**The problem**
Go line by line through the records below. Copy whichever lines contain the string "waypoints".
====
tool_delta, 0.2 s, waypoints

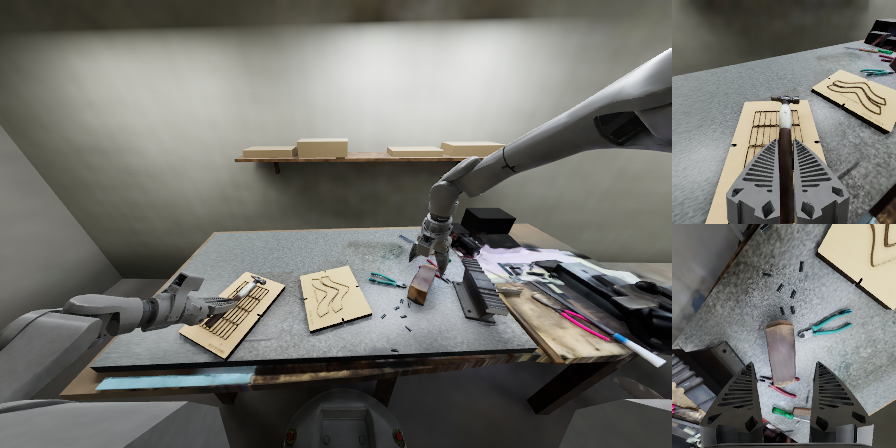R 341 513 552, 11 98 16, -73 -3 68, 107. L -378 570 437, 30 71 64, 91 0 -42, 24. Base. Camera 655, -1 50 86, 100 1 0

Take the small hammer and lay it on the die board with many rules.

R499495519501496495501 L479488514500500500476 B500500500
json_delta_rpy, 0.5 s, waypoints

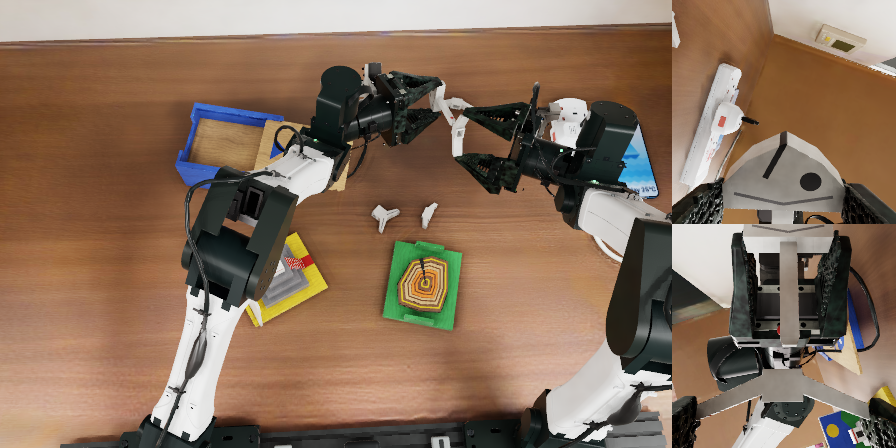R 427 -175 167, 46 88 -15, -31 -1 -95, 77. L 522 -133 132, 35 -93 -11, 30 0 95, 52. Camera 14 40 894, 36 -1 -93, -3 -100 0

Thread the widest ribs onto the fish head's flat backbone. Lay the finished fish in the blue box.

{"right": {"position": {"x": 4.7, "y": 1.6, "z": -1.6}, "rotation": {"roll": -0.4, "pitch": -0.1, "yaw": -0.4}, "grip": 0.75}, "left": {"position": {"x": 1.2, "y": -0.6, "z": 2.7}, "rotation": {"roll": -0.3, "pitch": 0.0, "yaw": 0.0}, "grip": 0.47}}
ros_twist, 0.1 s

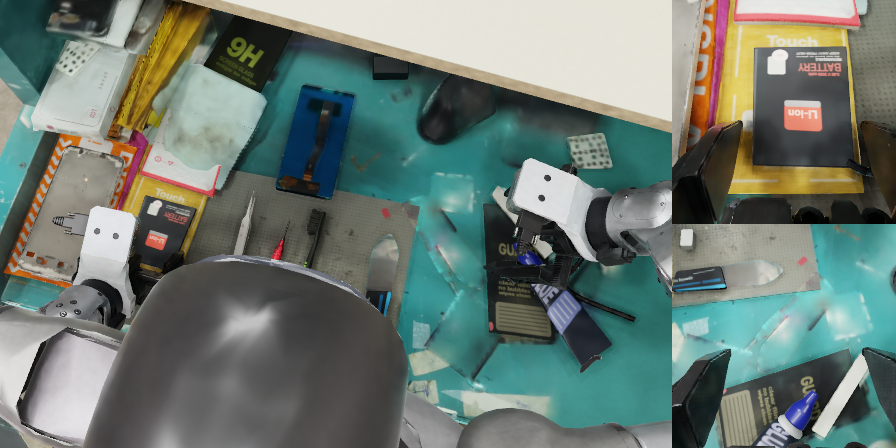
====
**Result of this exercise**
tool_delta, 0.2 s, waypoints
json_delta_rpy, 0.5 s, waypoints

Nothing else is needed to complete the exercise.